While I agree and support all this - what frustrates me is that all of these 
changes have happened in one hit. 

I think 1.3 should have been released via the MAS *but*:

a) it should have been free;
b) it should have come with a big "this will more than likely break" health 
warning;
c) GrowlTunes and HardwareGrowler should have been released via the MAS in 
parallel;
d) GVD should have been available (built-in?) from day 1;
e) More thought should have been given to providing FAQ's around "common" apps 
(1password, Dropbox and Skype for example).

Then, 1.4 should have been chargeable.

I think this would have eased the transition from non-MAS to MAS, from PrefPane 
to app and from non-sandbox to sandboxed.
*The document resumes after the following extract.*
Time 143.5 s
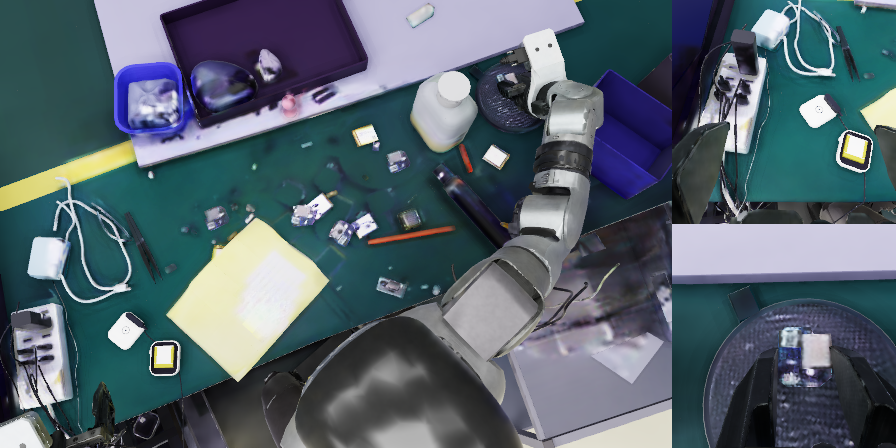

Having GT and HG also available would have probably reduced the number of 
support tickets too.

This is just my view however - and of course hindsight is a wonderful thing.
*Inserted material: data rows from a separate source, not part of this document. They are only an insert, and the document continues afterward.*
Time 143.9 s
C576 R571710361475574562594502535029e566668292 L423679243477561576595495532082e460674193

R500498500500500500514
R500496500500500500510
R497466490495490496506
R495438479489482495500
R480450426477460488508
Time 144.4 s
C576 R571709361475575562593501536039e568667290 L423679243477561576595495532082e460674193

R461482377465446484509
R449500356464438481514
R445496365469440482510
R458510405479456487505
On 8 Nov 2011, at 18:46, Rachel Blackman <[email protected]> wrote:

>> On Nov 7, 4:43 pm, Rudy Richter <[email protected]> wrote:
>>> This is actually on my list of abandoned projects to fix.  Jesper has
>>> been too busy to update his Google+Growl so he put it up on github and
>>> i'm going to be working on it.  I'll try and get a build posted this
>>> week.  (I seem to be collecting unwanted projects as of late)
>> 
>> BTW, I'm curious about whether Growl 1.3 broke backwards compatibility
>> with version 1.2 by changing its public API .  If this is the case I
>> will be less than happy with Growl developers.
> 
> The issue is as follows:
> 
> * The older method of communicating between Growl and the hosted framework 
> cannot work within the sandbox that Apple introduced in Lion.
> 
> * Apple is requiring everything in the app store to be sandboxed starting in 
> March of next year (originally they had targeted November 1st).
> 
> As a result, everything in the app store would stop working with Growl 
> because the communication method would be cut off from within the sandbox.  
> This would've been... bad.  So, Growl needed a redesign so that it could work 
> with sandboxing.  Growl 1.3 supports GNTP properly (and uses an XPC to do so 
> from within a sandbox, if necessary), but also still supports the older 
> method if you're not in a sandbox; this allows Growl 1.3 to still receive 
> notifications from older apps.  Similarly, the 1.3 framework also works with 
> the older method, so an app built using the 1.3 framework can talk to 1.2 
> just fine.  (And the 1.3 framework also has a mini-Growl built in, allowing 
> notifications to display even if Growl itself isn't installed.)
> 
> So, in theory, everything's copacetic; you use the old method for legacy 
> support, and the new method where it's required by the security model, and 
> everything goes nice and smooth.
> 
> Where the problem arises is that the older frameworks implemented the 
> 'isGrowlInstalled' convenience check by literally looking for the old 
> prefpane on disk.  The old prefpane no longer exists -- in order to play with 
> all of the App Store rules and get Apple's blessing, Growl had to turn into a 
> standalone app.  This wouldn't be a problem -- the notifications will still 
> run just fine regardless of what isGrowlInstalled returns -- except that 
> instead of just generating notifications, a lot of third-party apps use an 
> older framework and used the isGrowlInstalled convenience method in wrapper 
> logic to determine whether or not they should fire notifications /at all/.  
> And because Growl just worked, a lot of things never bothered to update their 
> frameworks.
> 
> (I'll own up; I was one of the developers who did that, too.  Trillian prior 
> to build 1.2 won't work with Growl 1.3 for precisely this reason.)
> 
> In such a case, the older framework using the 'is there a prefpane in the 
> location I expect' check, returning isGrowlInstalled = NO, in an application 
> that uses that check to determine if it should generate notifications at 
> all... well, the end result is no notifications.
> 
> The current 1.2.3 framework (for people who still need to support PowerPC or 
> Leopard) and 1.3 framework can both be used as drop-in replacements to 
> correct this, which is why GrowlVersionDetective can solve the problem as an 
> interim solution for anything that hasn't released a new update.